I’ve written before about how important electoral reform is to secularists, humanists, atheists, and freethinkers, and since then it has become a major political issue. The most recent debacle had former Democratic Institutions Minister Maryam Monsef trying to dazzle Canadians with math, and make an important electoral metric – the Gallagher Index – look dangerous and scary. Not only is it neither of those things, it’s actually trivially simple and easy to understand. I will demonstrate that, by deriving the equation from scratch, right here.

[Photo of Maryam Monsef holding up a sheet of paper with the equation for the Gallagher Index of election proportionality on it (which is just a simple least squares regression).]

Maryam Monsef thinks you’re too stupid to understand this equation.

Much of what Monsef said in her original comments about the electoral reform committee was, not to mince words, an outright lie, made up of the usual distortions and misrepresentations politicians use while staying vague enough to be difficult to pin down. She did eventually apologize, sorta-kinda, but I don’t think anyone really tackled the substance of her lies head on.

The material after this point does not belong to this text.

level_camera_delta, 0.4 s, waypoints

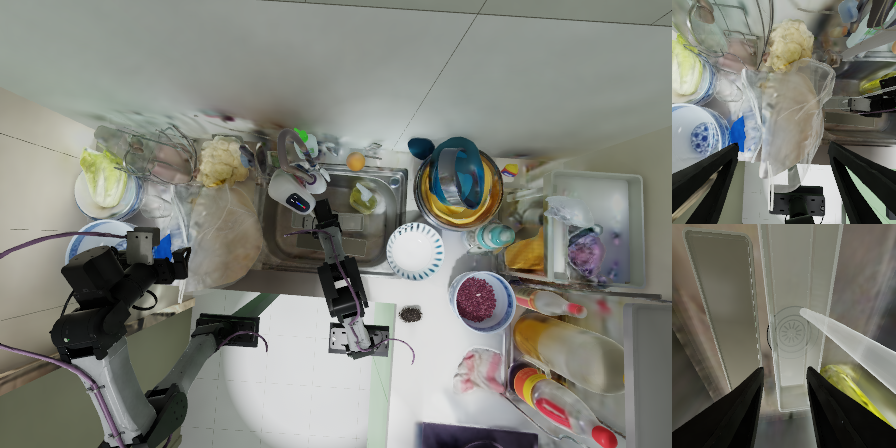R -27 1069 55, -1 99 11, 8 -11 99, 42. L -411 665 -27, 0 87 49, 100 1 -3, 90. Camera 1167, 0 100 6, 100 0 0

The heart of the issue lies in the very first recommendation made by the Special Committee on Electoral Reform (ERRE) in their third report to the House of Commons on : Strengthening Democracy in Canada: Principles, process and public engagement for electoral reform:

The Committee recommends that the Government should, as it develops a new electoral system, use the Gallagher index in order to minimize the level of distortion between the popular will of the electorate and the resultant seat allocations in Parliament. The government should seek to design a system that achieves a Gallagher score of 5 or less.

Monsef capitalized on this wording to push the misconception that that Gallagher Index scores electoral systems (along with the absurd notion that the new electoral system would be chosen solely based on Gallagher Index score). But that’s not what the index does. The index scores elections… not electoral systems. The way the Gallagher Index helps in measuring systems is by averaging the results of elections under those systems.

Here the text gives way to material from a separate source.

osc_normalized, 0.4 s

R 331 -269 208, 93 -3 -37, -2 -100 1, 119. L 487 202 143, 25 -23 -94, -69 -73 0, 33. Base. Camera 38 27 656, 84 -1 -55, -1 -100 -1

If you’re good at math, much of what follows might seem a little tedious, but I wanted to make sure that even the non-mathematically-gifted among us could follow.

So how would you quantify whether an election was fair or not? There are a number of things you might want to watch out for:

  • eligibility to vote should be determined through fair and rational means, so that as many people as possible can vote;
  • everyone who is eligible to vote should be able to vote;
  • every vote made should be counted;
  • and so on.

All those things are important, but what we’re going to focus on is the connection between the votes and the results. In a fair election, the results should be – as much as reasonably possible – reflective of the votes. If there is no real relationship between the votes and the results, the election is obviously not fair in any meaningful sense.

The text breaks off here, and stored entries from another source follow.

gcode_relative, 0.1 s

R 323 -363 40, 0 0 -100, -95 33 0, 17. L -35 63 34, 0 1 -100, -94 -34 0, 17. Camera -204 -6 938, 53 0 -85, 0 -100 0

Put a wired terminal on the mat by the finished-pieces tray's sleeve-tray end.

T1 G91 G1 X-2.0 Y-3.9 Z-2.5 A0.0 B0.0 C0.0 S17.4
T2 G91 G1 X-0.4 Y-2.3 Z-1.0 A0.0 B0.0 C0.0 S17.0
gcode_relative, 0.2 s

Qualitatively, we can look at the results of our last election, and tell that something smells. The Liberals got just under 40% of the vote, but over 54% of the seats in Parliament, and thus, effective absolute power in Canada even though over 60% of Canadians voted against them. But how do we quantify that smell?

Well, it’s already sort of obvious from the observation above. We can look at the difference between the vote percentage, and the percentage of seats won. The percentage of seats a party has is essentially the percentage of power they have (with the caveat that once you’ve exceeded 50%, you have 100% of the power), so this metric is basically measuring the difference between the vote received and the power achieved.

So there’s our first step. For each party, we will calculate the percentage of votes they received, which is simply the sum of all votes all candidates for that party received. We’ll call that Vi. We’ll also calculate the percentage of seats they received, and call that Si.

Here are the results for our last federal election:

Party Votes Seats Vi Si
Liberal 6,943,276 184 39.47% 54.44%
Conservative 5,613,614 99 31.91% 29.29%
New Democratic 3,470,350 44 19.73% 13.02%
Bloc Québécois 821,144 10 4.67% 2.96%
Green 602,944 1 3.43% 0.30%
(Independent) 49,616 0 0.28% 0.00%
Libertarian 36,772 0 0.21% 0.00%
Christian Heritage 15,232 0 0.09% 0.00%
Marxist–Leninist 8,838 0 0.05% 0.00%
Strength in Democracy 8,274 0 0.05% 0.00%
Rhinoceros 7,263 0 0.04% 0.00%
Progressive Canadian 4,476 0 0.03% 0.00%
Communist 4,393 0 0.02% 0.00%
Animal Alliance 1,699 0 0.01% 0.00%
Marijuana 1,557 0 0.01% 0.00%
Democratic Advancement 1,187 0 0.01% 0.00%
Pirate 908 0 0.01% 0.00%
Canadian Action 401 0 0.00% 0.00%
Canada Party 271 0 0.00% 0.00%
Seniors 157 0 0.00% 0.00%
Alliance of the North 136 0 0.00% 0.00%
Bridge 122 0 0.00% 0.00%
PACT 91 0 0.00% 0.00%
United 57 0 0.00% 0.00%
Total 17,592,778 338

And now to quantify the distortion, we’ll simply find the difference between the percentage of votes and the percentage of seats each party got. This is just a simple subtraction, because both numbers are already percentages:

V_i minus S_i.

And here are the results of that:

Party ViSi
Liberal −0.1497
Conservative 0.0262
New Democratic 0.0671
Bloc Québécois 0.0171
Green 0.0313
(Independent) 0.0028
Libertarian 0.0021
Christian Heritage 0.0009
Marxist–Leninist 0.0005
Strength in Democracy 0.0005
Rhinoceros 0.0004
Progressive Canadian 0.0003
Communist 0.0002
Animal Alliance 0.0001
Marijuana 0.0001
Democratic Advancement 0.0001
Pirate 0.0001
Canadian Action 0.0000
Canada Party 0.0000
Seniors 0.0000
Alliance of the North 0.0000
Bridge 0.0000
PACT 0.0000
United 0.0000

Already we have some interesting information. The Liberals are the only party with a negative value, which means they are the only party that should have less seats. Or in other words, they got more seats than they should have, according to the actual votes they received. Every other party was cheated out of seats. The NDP was cheated worst of all, followed by the Greens, then the Conservatives.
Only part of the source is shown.